XLIII

Une femme se tient à l’une des fenêtres d’un rez-de-chaussée, à l’angle de la rue Rude et de la rue de Saïgon. Il y a du soleil et des enfants jouent au ballon sur le trottoir, un peu plus loin. Sans cesse, on entend les enfants crier : « Pedro » car l’un d’eux porte ce prénom et les autres l’interpellent tout en continuant de jouer. Et ce « Pedro » lancé par des voix au timbre clair résonne d’une drôle de façon dans la rue.
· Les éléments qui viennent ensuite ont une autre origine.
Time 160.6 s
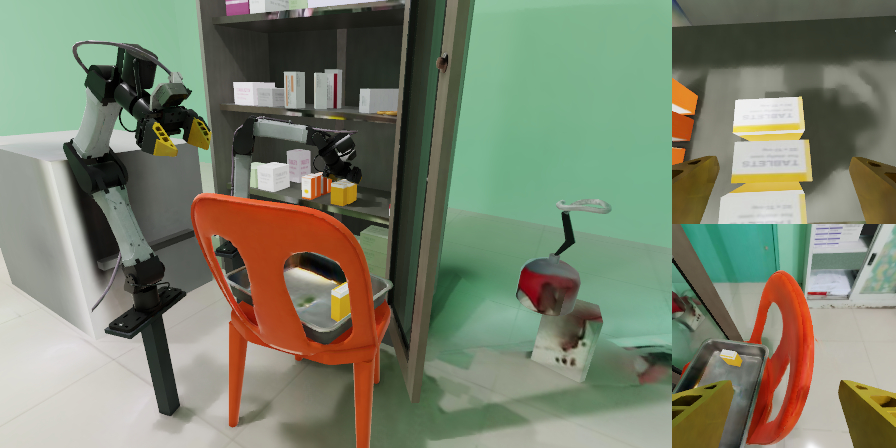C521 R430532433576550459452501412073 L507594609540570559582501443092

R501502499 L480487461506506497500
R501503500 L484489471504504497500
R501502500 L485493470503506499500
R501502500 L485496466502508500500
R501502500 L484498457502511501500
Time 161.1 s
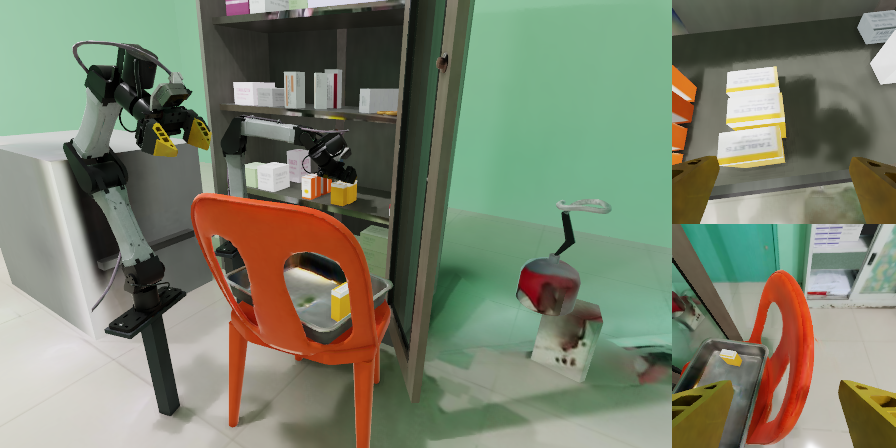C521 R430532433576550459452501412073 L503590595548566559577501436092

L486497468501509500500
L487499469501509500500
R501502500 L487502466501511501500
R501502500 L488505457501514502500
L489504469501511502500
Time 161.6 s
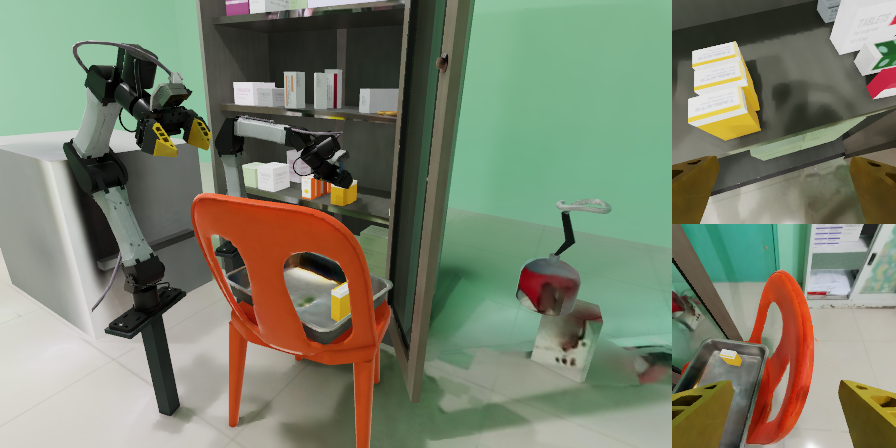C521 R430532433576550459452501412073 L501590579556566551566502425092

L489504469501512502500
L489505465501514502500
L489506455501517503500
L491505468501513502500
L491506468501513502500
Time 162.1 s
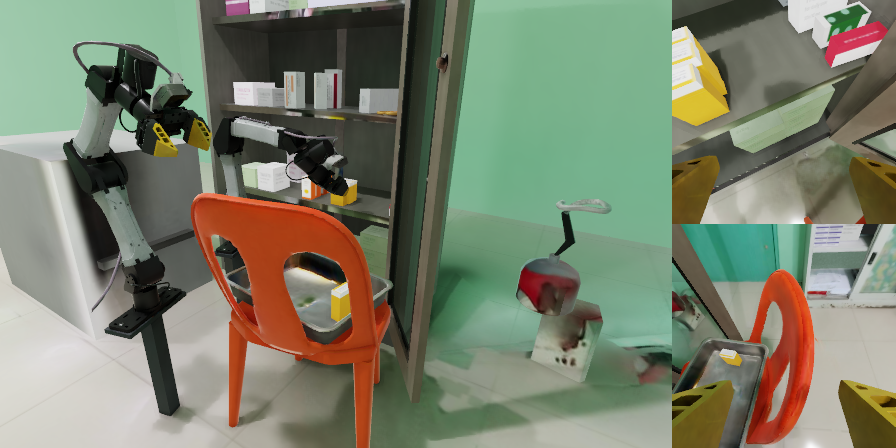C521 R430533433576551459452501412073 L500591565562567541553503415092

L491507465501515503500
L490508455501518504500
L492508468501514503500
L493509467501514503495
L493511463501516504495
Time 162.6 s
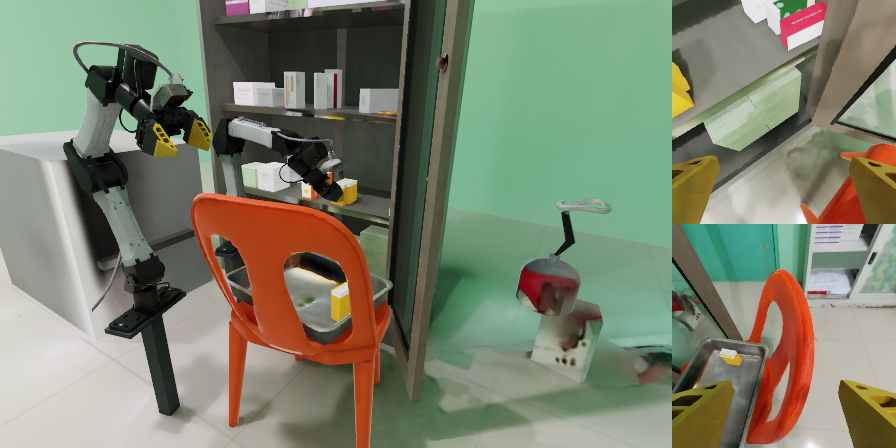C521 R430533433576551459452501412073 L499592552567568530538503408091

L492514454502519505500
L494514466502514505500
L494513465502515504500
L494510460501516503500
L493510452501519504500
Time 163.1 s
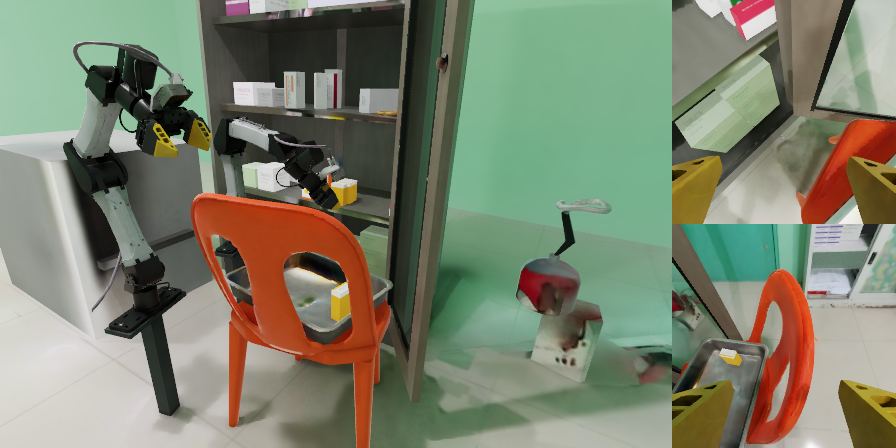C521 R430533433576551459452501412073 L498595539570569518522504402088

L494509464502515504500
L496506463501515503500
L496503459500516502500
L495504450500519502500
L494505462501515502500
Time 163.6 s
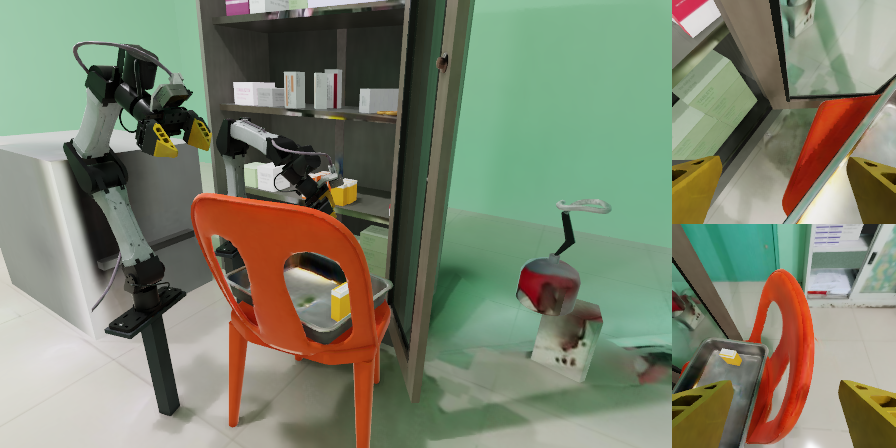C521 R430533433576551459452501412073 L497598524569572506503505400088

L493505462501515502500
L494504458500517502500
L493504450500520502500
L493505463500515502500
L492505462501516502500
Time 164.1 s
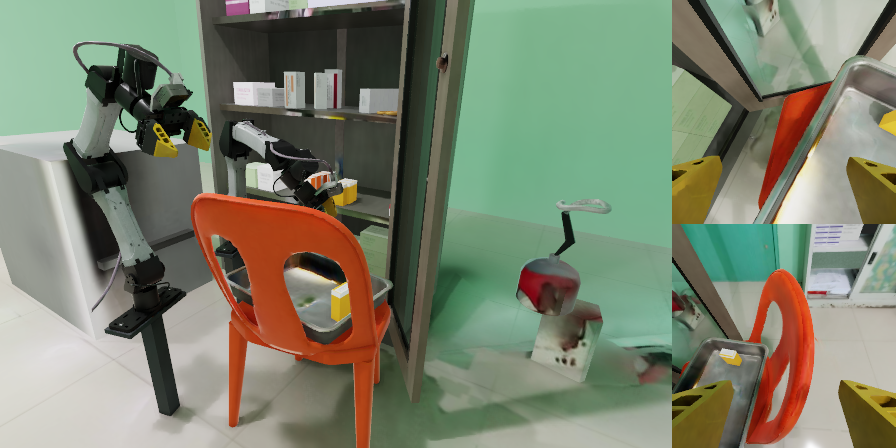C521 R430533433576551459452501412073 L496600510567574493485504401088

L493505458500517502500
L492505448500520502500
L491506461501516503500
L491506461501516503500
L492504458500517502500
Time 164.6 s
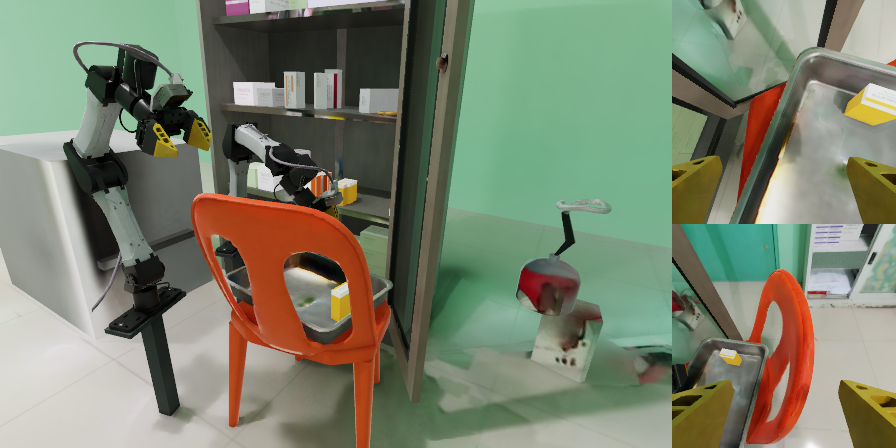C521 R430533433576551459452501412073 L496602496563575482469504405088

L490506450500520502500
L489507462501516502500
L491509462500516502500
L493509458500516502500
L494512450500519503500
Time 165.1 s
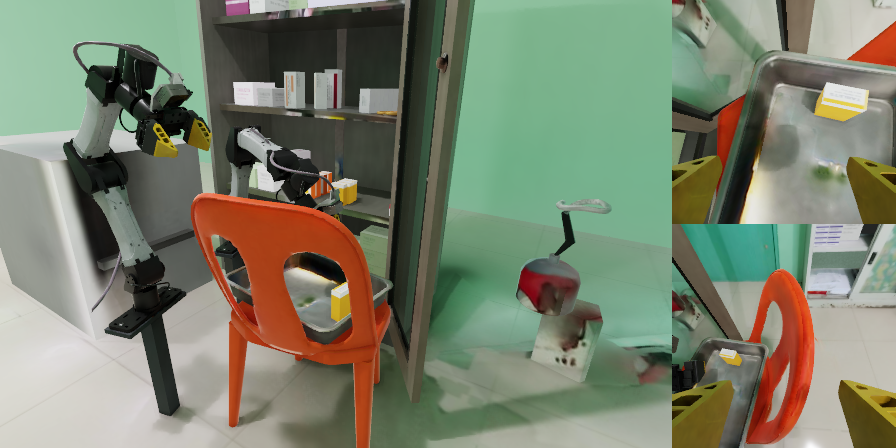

De sa fenêtre, elle ne voit pas les enfants. Pedro. Elle a connu quelqu’un qui s’appelait comme ça, il y a longtemps. Elle essaie de se rappeler à quelle époque, tandis que lui parviennent les cris, les rires et le bruit mat du ballon qui rebondit contre un mur. Mais oui. C’était du temps où elle faisait le mannequin, chez Alex Maguy. Elle avait rencontré une certaine Denise, une blonde au visage un peu asiatique, qui travaillait elle aussi dans la couture. Elles avaient tout de suite sympathisé.

Cette Denise vivait avec un homme qui s’appelait Pedro. Sans doute un Américain du Sud. Elle se souvenait en effet que ce Pedro travaillait dans une légation. Un grand brun dont elle revoyait assez nettement le visage. Elle aurait pu le reconnaître encore aujourd’hui, mais il avait dû prendre un coup de vieux.

Un soir, ils étaient venus tous les deux ici, chez elle, rue de Saïgon. Elle avait invité quelques amis à dîner. L’acteur japonais et sa femme aux cheveux d’un blond de corail qui habitaient tout près rue Chalgrin, Évelyne, une brune qu’elle avait connue chez Alex Maguy, accompagnée d’un jeune homme pâle, une autre personne mais elle avait oublié qui, et Jean-Claude, le Belge qui lui faisait la cour… Le dîner avait été très gai. Elle avait pensé que Denise et Pedro formaient un beau couple.

L’un des enfants a pris le ballon au vol, le serre contre lui et s’éloigne des autres, à grandes enjambées. Elle les voit passer en courant devant sa fenêtre. Celui qui tient le ballon débouche, essoufflé, avenue de la Grande-Armée. Il traverse l’avenue, le ballon toujours serré contre lui. Les autres n’osent pas le suivre et restent immobiles, à le regarder courir, sur le trottoir d’en face. Il pousse le ballon du pied. Le soleil fait briller les chromes des vélos à la devanture des magasins de cycles qui se succèdent le long de l’avenue.

Il a oublié les autres. Il court tout seul avec le ballon, et s’engage à droite, en dribblant, dans la rue Anatole-de-la-Forge.